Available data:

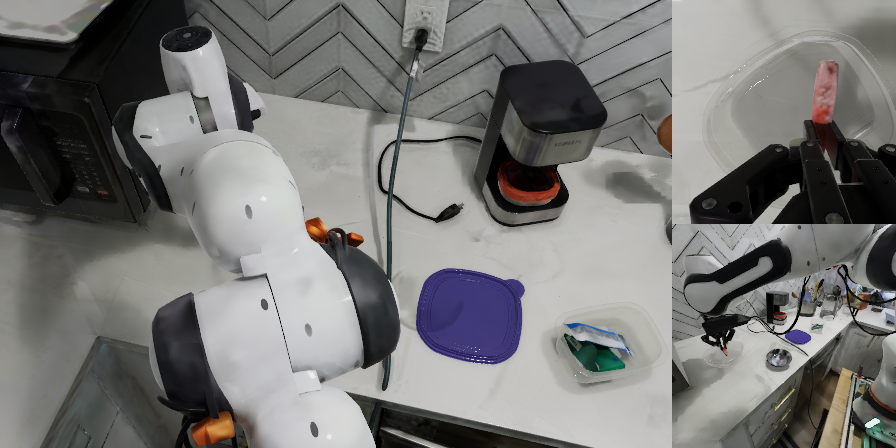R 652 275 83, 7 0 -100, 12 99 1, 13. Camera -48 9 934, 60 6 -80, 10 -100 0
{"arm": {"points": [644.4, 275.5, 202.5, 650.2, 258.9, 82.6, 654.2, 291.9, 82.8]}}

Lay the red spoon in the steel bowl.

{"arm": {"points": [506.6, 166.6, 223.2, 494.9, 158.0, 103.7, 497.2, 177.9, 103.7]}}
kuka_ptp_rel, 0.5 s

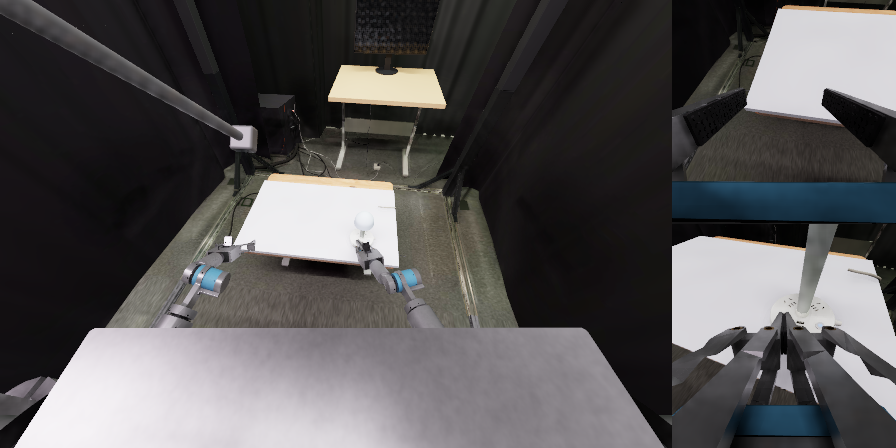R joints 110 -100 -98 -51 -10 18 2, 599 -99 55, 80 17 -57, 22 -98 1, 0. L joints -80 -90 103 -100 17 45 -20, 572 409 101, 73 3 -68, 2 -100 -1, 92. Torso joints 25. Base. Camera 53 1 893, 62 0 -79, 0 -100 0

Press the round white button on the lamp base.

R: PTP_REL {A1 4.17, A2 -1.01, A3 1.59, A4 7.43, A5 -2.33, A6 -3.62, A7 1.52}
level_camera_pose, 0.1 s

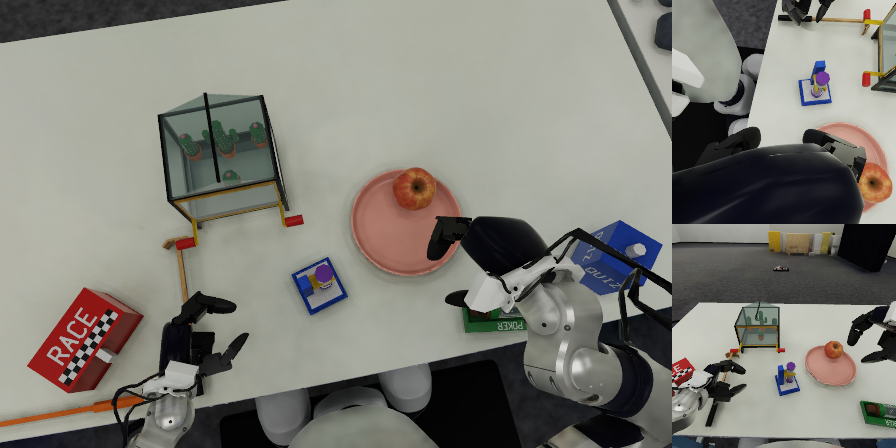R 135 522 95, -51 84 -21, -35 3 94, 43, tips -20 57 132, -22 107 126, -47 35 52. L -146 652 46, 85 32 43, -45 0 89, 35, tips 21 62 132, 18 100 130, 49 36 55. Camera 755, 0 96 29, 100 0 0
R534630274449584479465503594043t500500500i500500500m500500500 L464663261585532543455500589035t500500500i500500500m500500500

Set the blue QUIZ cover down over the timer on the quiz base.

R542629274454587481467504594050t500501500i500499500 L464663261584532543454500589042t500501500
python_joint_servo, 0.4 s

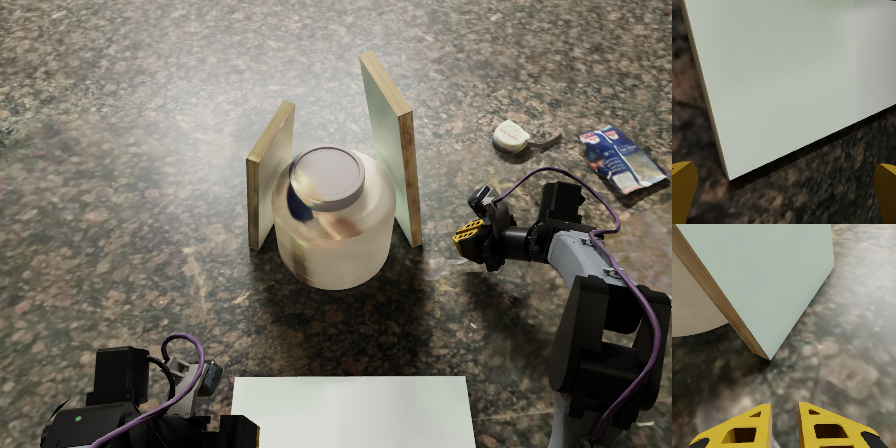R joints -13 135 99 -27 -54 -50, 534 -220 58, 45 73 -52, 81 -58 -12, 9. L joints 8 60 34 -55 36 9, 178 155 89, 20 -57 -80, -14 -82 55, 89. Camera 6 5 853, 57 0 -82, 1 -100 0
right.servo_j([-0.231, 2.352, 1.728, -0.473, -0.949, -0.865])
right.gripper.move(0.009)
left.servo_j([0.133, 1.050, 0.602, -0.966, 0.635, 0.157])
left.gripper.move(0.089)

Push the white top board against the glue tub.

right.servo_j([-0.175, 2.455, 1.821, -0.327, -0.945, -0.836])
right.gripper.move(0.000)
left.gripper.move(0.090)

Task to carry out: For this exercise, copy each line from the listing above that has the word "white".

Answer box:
Press the round white button on the lamp base.
Push the white top board against the glue tub.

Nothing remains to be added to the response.